Pierre Bourdieu used to say that anything that is named, defined and told, although yet not materially existing, ends up existing for real just through this reifying rhetorical process. It is indeed the phenomenon of war, controversially produced by greed and grievances in a domestic/international duality, that has often set up the confessional bedrock on which political opponents fight each other in a bid to identify a truly inherent element to struggle for as well as to find a traditionally hostile ground where they would be able to shed the politically constructed blood of the Other. Religion readily supplies this incentive.
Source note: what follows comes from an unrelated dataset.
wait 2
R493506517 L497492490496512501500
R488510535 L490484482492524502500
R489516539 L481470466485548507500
Today’s commodification of confessional identities that peppers the media underpins essentialized visions of social dynamics. This encourages religious community groups to copyright their confessional imprint in order to get their basic rights addressed. A deeper understanding of this need for confessional belonging will allow us to unravel our muddled pluralistic contexts, as well as to liberate ourselves from this form of representational decolonization.
Will we ever be able to recognize rights and realize similarities and differences without resorting to confessional taxonomies? Will we ever be willing to study ‘political Arabs’, rather than ‘sectarian Arabs’? When will we be able to see that religious communities, in the Middle East as anywhere else, are nothing but ideological orientations, not even mono-directional, only reflecting the phenomenologies of power?